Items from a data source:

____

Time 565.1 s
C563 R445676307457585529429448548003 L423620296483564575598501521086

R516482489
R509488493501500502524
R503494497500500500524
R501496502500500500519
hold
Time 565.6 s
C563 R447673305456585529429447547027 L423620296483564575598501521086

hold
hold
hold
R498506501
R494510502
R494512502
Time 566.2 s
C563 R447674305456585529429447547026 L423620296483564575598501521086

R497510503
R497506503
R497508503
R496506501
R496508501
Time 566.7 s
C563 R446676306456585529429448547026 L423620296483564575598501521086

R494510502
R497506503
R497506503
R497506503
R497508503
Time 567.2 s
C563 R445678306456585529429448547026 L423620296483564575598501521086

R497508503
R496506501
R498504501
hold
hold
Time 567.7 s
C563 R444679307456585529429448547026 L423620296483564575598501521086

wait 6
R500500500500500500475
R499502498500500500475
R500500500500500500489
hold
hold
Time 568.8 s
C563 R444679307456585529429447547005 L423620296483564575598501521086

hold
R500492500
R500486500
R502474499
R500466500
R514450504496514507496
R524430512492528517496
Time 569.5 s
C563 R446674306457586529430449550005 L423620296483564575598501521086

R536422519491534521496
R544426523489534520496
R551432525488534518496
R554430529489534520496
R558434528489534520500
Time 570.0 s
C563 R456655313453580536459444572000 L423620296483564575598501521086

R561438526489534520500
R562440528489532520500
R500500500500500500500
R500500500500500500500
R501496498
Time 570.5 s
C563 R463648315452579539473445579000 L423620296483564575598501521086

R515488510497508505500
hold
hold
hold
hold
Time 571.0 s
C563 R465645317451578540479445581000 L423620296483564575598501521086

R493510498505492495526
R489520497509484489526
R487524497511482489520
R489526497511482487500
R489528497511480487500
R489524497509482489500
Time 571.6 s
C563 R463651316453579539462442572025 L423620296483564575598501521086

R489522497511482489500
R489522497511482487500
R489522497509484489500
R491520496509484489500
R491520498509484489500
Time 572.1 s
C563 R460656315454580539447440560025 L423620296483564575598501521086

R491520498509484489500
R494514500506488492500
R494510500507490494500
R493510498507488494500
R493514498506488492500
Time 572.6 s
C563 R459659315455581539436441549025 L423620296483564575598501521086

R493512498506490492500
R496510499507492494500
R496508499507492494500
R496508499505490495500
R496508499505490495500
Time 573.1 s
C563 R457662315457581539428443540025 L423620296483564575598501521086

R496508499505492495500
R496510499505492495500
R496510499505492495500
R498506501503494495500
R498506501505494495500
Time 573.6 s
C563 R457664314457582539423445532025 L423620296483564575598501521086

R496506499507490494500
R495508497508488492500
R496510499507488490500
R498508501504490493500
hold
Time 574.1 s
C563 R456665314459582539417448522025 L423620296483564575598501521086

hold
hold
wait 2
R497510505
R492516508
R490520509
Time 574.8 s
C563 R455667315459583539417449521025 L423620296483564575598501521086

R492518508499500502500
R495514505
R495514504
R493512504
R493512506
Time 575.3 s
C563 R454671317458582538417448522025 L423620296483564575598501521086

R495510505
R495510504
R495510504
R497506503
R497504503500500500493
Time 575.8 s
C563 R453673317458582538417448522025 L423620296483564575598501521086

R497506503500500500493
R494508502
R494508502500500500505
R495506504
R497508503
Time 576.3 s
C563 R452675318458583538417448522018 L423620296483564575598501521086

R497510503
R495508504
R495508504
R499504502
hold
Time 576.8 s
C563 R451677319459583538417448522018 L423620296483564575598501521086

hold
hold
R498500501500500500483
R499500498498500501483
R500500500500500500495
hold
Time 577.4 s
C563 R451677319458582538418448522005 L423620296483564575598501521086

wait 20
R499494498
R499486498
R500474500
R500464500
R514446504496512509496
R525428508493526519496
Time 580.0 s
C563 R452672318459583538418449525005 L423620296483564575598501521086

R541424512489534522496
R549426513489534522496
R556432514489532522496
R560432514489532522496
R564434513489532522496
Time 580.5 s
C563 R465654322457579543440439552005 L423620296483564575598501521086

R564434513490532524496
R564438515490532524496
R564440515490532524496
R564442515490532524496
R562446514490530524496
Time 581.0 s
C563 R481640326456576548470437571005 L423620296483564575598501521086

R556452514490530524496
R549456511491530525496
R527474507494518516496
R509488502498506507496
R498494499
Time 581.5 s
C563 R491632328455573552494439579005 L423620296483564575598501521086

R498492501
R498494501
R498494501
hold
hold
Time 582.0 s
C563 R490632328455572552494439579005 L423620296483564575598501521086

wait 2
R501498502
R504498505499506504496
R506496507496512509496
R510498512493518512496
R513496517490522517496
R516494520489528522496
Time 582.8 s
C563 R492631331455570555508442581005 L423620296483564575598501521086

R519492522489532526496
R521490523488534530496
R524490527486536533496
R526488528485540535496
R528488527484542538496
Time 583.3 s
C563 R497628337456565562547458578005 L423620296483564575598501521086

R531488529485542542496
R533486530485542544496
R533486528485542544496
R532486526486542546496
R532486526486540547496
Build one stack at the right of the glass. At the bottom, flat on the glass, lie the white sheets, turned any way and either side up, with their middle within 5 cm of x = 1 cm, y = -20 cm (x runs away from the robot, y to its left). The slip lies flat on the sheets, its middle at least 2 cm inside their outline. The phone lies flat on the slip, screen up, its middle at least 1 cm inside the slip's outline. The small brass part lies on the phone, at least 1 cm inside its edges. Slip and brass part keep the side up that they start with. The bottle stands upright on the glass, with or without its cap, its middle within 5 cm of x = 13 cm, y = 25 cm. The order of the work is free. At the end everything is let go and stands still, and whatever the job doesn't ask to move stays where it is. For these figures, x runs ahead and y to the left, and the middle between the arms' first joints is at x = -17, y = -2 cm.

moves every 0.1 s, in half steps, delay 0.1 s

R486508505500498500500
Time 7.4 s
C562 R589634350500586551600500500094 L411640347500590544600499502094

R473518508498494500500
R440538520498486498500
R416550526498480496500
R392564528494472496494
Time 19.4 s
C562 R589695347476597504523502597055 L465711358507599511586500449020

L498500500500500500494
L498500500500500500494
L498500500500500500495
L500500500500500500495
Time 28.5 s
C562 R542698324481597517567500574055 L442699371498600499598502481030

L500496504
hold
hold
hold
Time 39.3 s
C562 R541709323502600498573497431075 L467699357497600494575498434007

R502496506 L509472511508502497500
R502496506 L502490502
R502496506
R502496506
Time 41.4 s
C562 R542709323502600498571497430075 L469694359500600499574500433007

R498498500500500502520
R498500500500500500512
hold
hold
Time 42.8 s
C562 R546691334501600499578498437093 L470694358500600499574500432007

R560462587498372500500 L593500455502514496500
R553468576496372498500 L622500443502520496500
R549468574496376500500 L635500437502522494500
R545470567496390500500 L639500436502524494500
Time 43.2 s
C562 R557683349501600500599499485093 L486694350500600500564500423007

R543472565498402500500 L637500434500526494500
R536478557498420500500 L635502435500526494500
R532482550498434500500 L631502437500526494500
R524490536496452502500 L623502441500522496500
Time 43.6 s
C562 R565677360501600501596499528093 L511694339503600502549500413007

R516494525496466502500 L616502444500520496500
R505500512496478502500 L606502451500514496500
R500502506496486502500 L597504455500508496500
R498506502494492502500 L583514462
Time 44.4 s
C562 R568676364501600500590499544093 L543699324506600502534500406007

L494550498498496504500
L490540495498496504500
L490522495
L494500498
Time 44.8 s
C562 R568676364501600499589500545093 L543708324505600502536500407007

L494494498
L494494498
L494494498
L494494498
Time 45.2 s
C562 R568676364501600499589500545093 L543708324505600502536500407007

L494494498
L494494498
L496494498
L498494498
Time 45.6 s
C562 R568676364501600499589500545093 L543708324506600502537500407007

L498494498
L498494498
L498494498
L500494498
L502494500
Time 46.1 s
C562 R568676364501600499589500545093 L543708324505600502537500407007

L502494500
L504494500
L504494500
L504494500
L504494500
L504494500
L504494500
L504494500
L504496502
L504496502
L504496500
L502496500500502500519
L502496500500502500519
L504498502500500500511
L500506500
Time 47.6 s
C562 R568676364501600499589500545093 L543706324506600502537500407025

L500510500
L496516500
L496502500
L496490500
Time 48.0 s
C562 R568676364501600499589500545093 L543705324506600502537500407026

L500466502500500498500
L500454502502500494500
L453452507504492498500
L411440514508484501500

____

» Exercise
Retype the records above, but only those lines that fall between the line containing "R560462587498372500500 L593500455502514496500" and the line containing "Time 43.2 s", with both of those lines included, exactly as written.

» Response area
R560462587498372500500 L593500455502514496500
R553468576496372498500 L622500443502520496500
R549468574496376500500 L635500437502522494500
R545470567496390500500 L639500436502524494500
Time 43.2 s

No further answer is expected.